Summary: February 2023

Orcas: A23s, D01s, A42s, A94, A34s, Bigg’s

Sea Lions

Orcas: A23s, D01s, A42s, A94, A34s, Bigg’s

Sea Lions

Even though the shortest month of the year, February 2023 was packed with unexpected events. We say “packed” because this winter month is part of our “off season” when things are supposed to be quieter, yet there were many reports of Northern Residents!

Holly’s family had already travelled to Georgia Strait in January shortly after Fife’s family departed to the north with their A clan companions, the D01s. Holly stayed in Georgia Strait the entire month of February. Although this area has been much favoured in Holly’s past winters, the news this year was not at reassuring.

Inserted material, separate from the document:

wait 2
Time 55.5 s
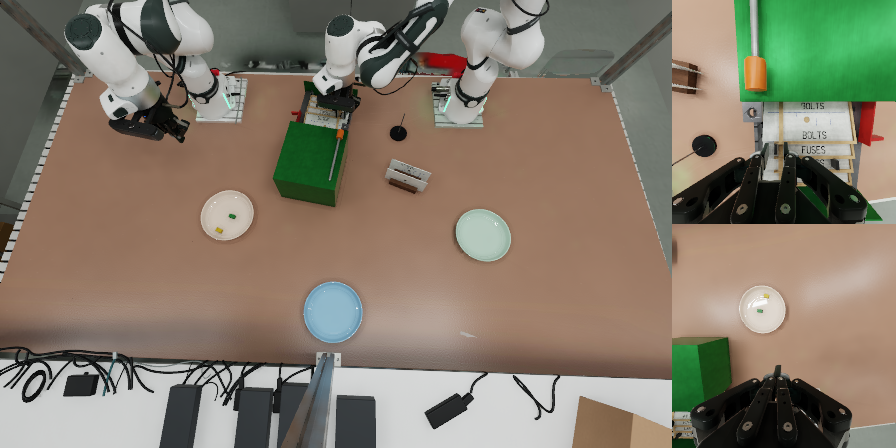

Holly’s oldest son, Surf (A66) was last seen on 20 January after he was looking thin. Sightings in February did not provide any comfort either. After a bit of a gap Holly and family were seen later in February, still in Georgia Strait, near Powell River. Surf was still missing. The last report gave us further pause as the young A4 pod male, Mystery (A94) who has been regularly travelling with Holly’s family was not seen either. For a while we entertained the idea that neither were really “missing” but off somewhere together. Not so, Mystery was back with Holly when she reversed her travels and departed for the north on 1 March. Surf was not there.

We have myriad memories of Surf starting from just after he was born in 1996. On a cold, clear beautiful day in February we found ourselves in Johnstone Strait and came across his family travelling east toward the Ecological Reserve. There was a fresh fall of snow on the mountains and the sea was dark and still in the late afternoon. Holly was with baby Surf but protectively not letting us near. We stood back to give her space and they went on their way. Trailing behind was Holly’s daughter Ivy travelling in the same direction with a lone dolphin. We would learn later that Ivy was probably very ill at the time as she died as the result of an infection that same winter, touchingly in Georgia Strait also. Fast forward, there was the time Surf, as an adult, deliberately put himself between an energetic research boat attempting repeatedly to “tag” his young sister Cameleon (A88). We watched his successful manoeuvres from the Lab deck, definitely siding with his efforts. Our memories include his multiple enjoyments of the rubbing beaches. Once, his huge dorsal fin neatly scraped past the “Main” beach underwater camera as he glided sideways over the the pebbles. That same distinctive dorsal fin also featured prominently in any family portrait – a focal point for all who looked. What can one say? Surf was 27 years old in 2022, just slightly under the average age for male orcas. He led a full life, enjoyed four other siblings after Ivy, and the nurturing protection Holly provided. We will now refocus our thoughts on the rumour and hope that 15 year old Cameleon has had a baby. If true this will be Holly’s second grand offspring.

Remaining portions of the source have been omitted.